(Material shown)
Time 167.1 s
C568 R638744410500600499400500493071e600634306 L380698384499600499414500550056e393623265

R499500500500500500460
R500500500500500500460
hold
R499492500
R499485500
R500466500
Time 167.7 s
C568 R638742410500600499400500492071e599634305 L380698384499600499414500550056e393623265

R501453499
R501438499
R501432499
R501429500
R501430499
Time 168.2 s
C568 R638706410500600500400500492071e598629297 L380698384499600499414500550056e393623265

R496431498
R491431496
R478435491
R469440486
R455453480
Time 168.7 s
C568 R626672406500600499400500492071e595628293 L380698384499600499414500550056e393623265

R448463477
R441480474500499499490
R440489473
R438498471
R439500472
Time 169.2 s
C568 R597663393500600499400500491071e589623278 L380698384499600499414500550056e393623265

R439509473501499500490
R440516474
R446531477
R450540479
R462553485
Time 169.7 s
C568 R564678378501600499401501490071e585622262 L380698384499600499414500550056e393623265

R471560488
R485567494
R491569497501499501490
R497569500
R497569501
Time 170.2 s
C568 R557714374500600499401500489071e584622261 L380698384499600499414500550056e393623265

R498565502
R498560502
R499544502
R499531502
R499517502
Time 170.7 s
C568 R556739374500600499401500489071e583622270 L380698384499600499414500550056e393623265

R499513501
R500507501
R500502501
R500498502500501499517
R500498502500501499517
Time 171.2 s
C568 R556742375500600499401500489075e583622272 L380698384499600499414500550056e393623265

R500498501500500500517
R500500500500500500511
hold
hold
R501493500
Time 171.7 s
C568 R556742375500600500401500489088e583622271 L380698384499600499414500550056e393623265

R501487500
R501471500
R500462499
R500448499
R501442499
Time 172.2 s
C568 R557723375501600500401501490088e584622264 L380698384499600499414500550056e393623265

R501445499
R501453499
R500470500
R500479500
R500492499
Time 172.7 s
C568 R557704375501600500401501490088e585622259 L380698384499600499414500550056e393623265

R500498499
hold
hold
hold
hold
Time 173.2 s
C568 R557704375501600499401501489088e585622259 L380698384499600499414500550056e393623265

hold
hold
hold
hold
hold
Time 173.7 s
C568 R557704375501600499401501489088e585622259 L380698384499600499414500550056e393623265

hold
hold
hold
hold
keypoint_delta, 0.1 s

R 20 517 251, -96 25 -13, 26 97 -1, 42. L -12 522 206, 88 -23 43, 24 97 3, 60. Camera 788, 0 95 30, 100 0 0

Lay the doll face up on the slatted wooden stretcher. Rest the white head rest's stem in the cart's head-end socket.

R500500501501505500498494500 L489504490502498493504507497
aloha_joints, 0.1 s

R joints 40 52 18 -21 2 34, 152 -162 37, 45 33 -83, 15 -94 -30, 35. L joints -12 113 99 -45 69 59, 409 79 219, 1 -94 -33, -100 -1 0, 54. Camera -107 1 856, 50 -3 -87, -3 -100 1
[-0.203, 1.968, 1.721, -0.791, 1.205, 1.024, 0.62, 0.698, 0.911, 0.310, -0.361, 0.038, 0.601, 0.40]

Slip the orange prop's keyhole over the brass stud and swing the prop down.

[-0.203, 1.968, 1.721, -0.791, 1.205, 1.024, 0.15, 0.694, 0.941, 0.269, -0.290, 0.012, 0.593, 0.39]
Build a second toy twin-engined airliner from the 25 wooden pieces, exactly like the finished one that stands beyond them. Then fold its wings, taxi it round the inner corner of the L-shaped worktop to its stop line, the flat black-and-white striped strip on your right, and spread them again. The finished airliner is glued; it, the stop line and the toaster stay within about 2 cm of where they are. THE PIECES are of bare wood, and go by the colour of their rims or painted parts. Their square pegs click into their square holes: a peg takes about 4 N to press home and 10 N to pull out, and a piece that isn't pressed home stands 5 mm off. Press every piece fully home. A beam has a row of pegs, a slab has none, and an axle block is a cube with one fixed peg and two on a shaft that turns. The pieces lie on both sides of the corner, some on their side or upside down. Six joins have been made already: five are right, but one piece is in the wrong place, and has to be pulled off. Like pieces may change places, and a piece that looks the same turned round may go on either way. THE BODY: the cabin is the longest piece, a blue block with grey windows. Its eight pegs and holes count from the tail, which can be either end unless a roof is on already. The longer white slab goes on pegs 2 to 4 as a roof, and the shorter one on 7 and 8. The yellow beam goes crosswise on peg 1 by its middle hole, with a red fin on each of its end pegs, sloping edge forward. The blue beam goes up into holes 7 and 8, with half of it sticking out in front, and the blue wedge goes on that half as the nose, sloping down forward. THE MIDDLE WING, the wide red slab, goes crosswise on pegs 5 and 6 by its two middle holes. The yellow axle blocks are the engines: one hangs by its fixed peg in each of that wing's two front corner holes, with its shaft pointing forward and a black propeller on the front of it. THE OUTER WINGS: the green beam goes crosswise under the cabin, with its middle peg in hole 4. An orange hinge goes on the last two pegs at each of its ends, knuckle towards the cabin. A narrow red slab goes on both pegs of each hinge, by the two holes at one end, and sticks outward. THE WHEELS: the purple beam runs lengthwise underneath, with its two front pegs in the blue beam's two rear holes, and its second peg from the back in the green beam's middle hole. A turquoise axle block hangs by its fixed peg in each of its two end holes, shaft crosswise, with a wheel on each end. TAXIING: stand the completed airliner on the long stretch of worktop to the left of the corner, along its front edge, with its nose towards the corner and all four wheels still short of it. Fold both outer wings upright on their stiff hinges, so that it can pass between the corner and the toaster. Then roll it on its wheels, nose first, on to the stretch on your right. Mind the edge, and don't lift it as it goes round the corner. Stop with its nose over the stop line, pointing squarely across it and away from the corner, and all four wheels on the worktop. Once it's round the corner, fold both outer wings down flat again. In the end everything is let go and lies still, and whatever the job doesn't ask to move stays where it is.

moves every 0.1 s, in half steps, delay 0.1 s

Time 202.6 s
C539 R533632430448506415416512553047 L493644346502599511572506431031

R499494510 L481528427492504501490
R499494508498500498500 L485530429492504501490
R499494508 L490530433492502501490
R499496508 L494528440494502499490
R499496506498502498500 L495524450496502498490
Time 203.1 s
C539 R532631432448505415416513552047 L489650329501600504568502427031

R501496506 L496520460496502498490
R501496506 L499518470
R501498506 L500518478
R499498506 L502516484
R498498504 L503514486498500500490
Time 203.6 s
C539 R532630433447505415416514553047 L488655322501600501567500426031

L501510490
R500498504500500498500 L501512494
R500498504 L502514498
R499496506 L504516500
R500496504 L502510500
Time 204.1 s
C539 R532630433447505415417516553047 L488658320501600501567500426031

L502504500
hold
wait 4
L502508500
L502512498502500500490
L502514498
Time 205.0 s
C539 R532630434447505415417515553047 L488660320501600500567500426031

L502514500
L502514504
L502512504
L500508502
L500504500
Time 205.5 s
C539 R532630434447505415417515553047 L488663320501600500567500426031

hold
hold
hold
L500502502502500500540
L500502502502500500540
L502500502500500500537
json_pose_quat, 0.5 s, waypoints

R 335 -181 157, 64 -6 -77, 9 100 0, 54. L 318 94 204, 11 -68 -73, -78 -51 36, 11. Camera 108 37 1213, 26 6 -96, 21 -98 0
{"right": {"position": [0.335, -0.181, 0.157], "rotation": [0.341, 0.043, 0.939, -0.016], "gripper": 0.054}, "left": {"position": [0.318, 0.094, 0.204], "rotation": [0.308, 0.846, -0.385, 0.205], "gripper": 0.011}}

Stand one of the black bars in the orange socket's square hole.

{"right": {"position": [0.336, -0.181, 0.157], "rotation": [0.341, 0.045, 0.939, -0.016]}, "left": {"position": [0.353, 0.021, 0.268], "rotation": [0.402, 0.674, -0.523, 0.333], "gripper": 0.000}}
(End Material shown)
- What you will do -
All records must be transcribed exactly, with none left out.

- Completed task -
Time 167.1 s
C568 R638744410500600499400500493071e600634306 L380698384499600499414500550056e393623265

R499500500500500500460
R500500500500500500460
hold
R499492500
R499485500
R500466500
Time 167.7 s
C568 R638742410500600499400500492071e599634305 L380698384499600499414500550056e393623265

R501453499
R501438499
R501432499
R501429500
R501430499
Time 168.2 s
C568 R638706410500600500400500492071e598629297 L380698384499600499414500550056e393623265

R496431498
R491431496
R478435491
R469440486
R455453480
Time 168.7 s
C568 R626672406500600499400500492071e595628293 L380698384499600499414500550056e393623265

R448463477
R441480474500499499490
R440489473
R438498471
R439500472
Time 169.2 s
C568 R597663393500600499400500491071e589623278 L380698384499600499414500550056e393623265

R439509473501499500490
R440516474
R446531477
R450540479
R462553485
Time 169.7 s
C568 R564678378501600499401501490071e585622262 L380698384499600499414500550056e393623265

R471560488
R485567494
R491569497501499501490
R497569500
R497569501
Time 170.2 s
C568 R557714374500600499401500489071e584622261 L380698384499600499414500550056e393623265

R498565502
R498560502
R499544502
R499531502
R499517502
Time 170.7 s
C568 R556739374500600499401500489071e583622270 L380698384499600499414500550056e393623265

R499513501
R500507501
R500502501
R500498502500501499517
R500498502500501499517
Time 171.2 s
C568 R556742375500600499401500489075e583622272 L380698384499600499414500550056e393623265

R500498501500500500517
R500500500500500500511
hold
hold
R501493500
Time 171.7 s
C568 R556742375500600500401500489088e583622271 L380698384499600499414500550056e393623265

R501487500
R501471500
R500462499
R500448499
R501442499
Time 172.2 s
C568 R557723375501600500401501490088e584622264 L380698384499600499414500550056e393623265

R501445499
R501453499
R500470500
R500479500
R500492499
Time 172.7 s
C568 R557704375501600500401501490088e585622259 L380698384499600499414500550056e393623265

R500498499
hold
hold
hold
hold
Time 173.2 s
C568 R557704375501600499401501489088e585622259 L380698384499600499414500550056e393623265

hold
hold
hold
hold
hold
Time 173.7 s
C568 R557704375501600499401501489088e585622259 L380698384499600499414500550056e393623265

hold
hold
hold
hold
keypoint_delta, 0.1 s

R 20 517 251, -96 25 -13, 26 97 -1, 42. L -12 522 206, 88 -23 43, 24 97 3, 60. Camera 788, 0 95 30, 100 0 0

Lay the doll face up on the slatted wooden stretcher. Rest the white head rest's stem in the cart's head-end socket.

R500500501501505500498494500 L489504490502498493504507497
aloha_joints, 0.1 s

R joints 40 52 18 -21 2 34, 152 -162 37, 45 33 -83, 15 -94 -30, 35. L joints -12 113 99 -45 69 59, 409 79 219, 1 -94 -33, -100 -1 0, 54. Camera -107 1 856, 50 -3 -87, -3 -100 1
[-0.203, 1.968, 1.721, -0.791, 1.205, 1.024, 0.62, 0.698, 0.911, 0.310, -0.361, 0.038, 0.601, 0.40]

Slip the orange prop's keyhole over the brass stud and swing the prop down.

[-0.203, 1.968, 1.721, -0.791, 1.205, 1.024, 0.15, 0.694, 0.941, 0.269, -0.290, 0.012, 0.593, 0.39]
Build a second toy twin-engined airliner from the 25 wooden pieces, exactly like the finished one that stands beyond them. Then fold its wings, taxi it round the inner corner of the L-shaped worktop to its stop line, the flat black-and-white striped strip on your right, and spread them again. The finished airliner is glued; it, the stop line and the toaster stay within about 2 cm of where they are. THE PIECES are of bare wood, and go by the colour of their rims or painted parts. Their square pegs click into their square holes: a peg takes about 4 N to press home and 10 N to pull out, and a piece that isn't pressed home stands 5 mm off. Press every piece fully home. A beam has a row of pegs, a slab has none, and an axle block is a cube with one fixed peg and two on a shaft that turns. The pieces lie on both sides of the corner, some on their side or upside down. Six joins have been made already: five are right, but one piece is in the wrong place, and has to be pulled off. Like pieces may change places, and a piece that looks the same turned round may go on either way. THE BODY: the cabin is the longest piece, a blue block with grey windows. Its eight pegs and holes count from the tail, which can be either end unless a roof is on already. The longer white slab goes on pegs 2 to 4 as a roof, and the shorter one on 7 and 8. The yellow beam goes crosswise on peg 1 by its middle hole, with a red fin on each of its end pegs, sloping edge forward. The blue beam goes up into holes 7 and 8, with half of it sticking out in front, and the blue wedge goes on that half as the nose, sloping down forward. THE MIDDLE WING, the wide red slab, goes crosswise on pegs 5 and 6 by its two middle holes. The yellow axle blocks are the engines: one hangs by its fixed peg in each of that wing's two front corner holes, with its shaft pointing forward and a black propeller on the front of it. THE OUTER WINGS: the green beam goes crosswise under the cabin, with its middle peg in hole 4. An orange hinge goes on the last two pegs at each of its ends, knuckle towards the cabin. A narrow red slab goes on both pegs of each hinge, by the two holes at one end, and sticks outward. THE WHEELS: the purple beam runs lengthwise underneath, with its two front pegs in the blue beam's two rear holes, and its second peg from the back in the green beam's middle hole. A turquoise axle block hangs by its fixed peg in each of its two end holes, shaft crosswise, with a wheel on each end. TAXIING: stand the completed airliner on the long stretch of worktop to the left of the corner, along its front edge, with its nose towards the corner and all four wheels still short of it. Fold both outer wings upright on their stiff hinges, so that it can pass between the corner and the toaster. Then roll it on its wheels, nose first, on to the stretch on your right. Mind the edge, and don't lift it as it goes round the corner. Stop with its nose over the stop line, pointing squarely across it and away from the corner, and all four wheels on the worktop. Once it's round the corner, fold both outer wings down flat again. In the end everything is let go and lies still, and whatever the job doesn't ask to move stays where it is.

moves every 0.1 s, in half steps, delay 0.1 s

Time 202.6 s
C539 R533632430448506415416512553047 L493644346502599511572506431031

R499494510 L481528427492504501490
R499494508498500498500 L485530429492504501490
R499494508 L490530433492502501490
R499496508 L494528440494502499490
R499496506498502498500 L495524450496502498490
Time 203.1 s
C539 R532631432448505415416513552047 L489650329501600504568502427031

R501496506 L496520460496502498490
R501496506 L499518470
R501498506 L500518478
R499498506 L502516484
R498498504 L503514486498500500490
Time 203.6 s
C539 R532630433447505415416514553047 L488655322501600501567500426031

L501510490
R500498504500500498500 L501512494
R500498504 L502514498
R499496506 L504516500
R500496504 L502510500
Time 204.1 s
C539 R532630433447505415417516553047 L488658320501600501567500426031

L502504500
hold
wait 4
L502508500
L502512498502500500490
L502514498
Time 205.0 s
C539 R532630434447505415417515553047 L488660320501600500567500426031

L502514500
L502514504
L502512504
L500508502
L500504500
Time 205.5 s
C539 R532630434447505415417515553047 L488663320501600500567500426031

hold
hold
hold
L500502502502500500540
L500502502502500500540
L502500502500500500537
json_pose_quat, 0.5 s, waypoints

R 335 -181 157, 64 -6 -77, 9 100 0, 54. L 318 94 204, 11 -68 -73, -78 -51 36, 11. Camera 108 37 1213, 26 6 -96, 21 -98 0
{"right": {"position": [0.335, -0.181, 0.157], "rotation": [0.341, 0.043, 0.939, -0.016], "gripper": 0.054}, "left": {"position": [0.318, 0.094, 0.204], "rotation": [0.308, 0.846, -0.385, 0.205], "gripper": 0.011}}

Stand one of the black bars in the orange socket's square hole.

{"right": {"position": [0.336, -0.181, 0.157], "rotation": [0.341, 0.045, 0.939, -0.016]}, "left": {"position": [0.353, 0.021, 0.268], "rotation": [0.402, 0.674, -0.523, 0.333], "gripper": 0.000}}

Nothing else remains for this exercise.